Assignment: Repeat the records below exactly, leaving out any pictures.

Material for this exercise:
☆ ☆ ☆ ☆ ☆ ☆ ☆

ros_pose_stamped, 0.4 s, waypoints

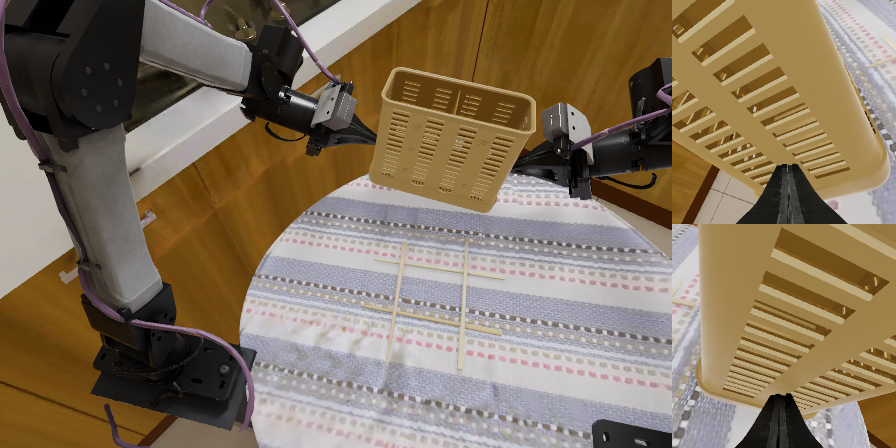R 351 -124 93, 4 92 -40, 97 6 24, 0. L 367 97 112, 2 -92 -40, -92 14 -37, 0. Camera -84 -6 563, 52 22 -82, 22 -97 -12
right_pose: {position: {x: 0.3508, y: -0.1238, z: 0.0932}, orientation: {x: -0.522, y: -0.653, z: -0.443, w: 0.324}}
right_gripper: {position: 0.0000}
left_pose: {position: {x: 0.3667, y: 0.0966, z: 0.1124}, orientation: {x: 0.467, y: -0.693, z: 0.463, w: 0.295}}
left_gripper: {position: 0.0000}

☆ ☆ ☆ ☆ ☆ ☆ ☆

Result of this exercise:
ros_pose_stamped, 0.4 s, waypoints

R 351 -124 93, 4 92 -40, 97 6 24, 0. L 367 97 112, 2 -92 -40, -92 14 -37, 0. Camera -84 -6 563, 52 22 -82, 22 -97 -12
right_pose: {position: {x: 0.3508, y: -0.1238, z: 0.0932}, orientation: {x: -0.522, y: -0.653, z: -0.443, w: 0.324}}
right_gripper: {position: 0.0000}
left_pose: {position: {x: 0.3667, y: 0.0966, z: 0.1124}, orientation: {x: 0.467, y: -0.693, z: 0.463, w: 0.295}}
left_gripper: {position: 0.0000}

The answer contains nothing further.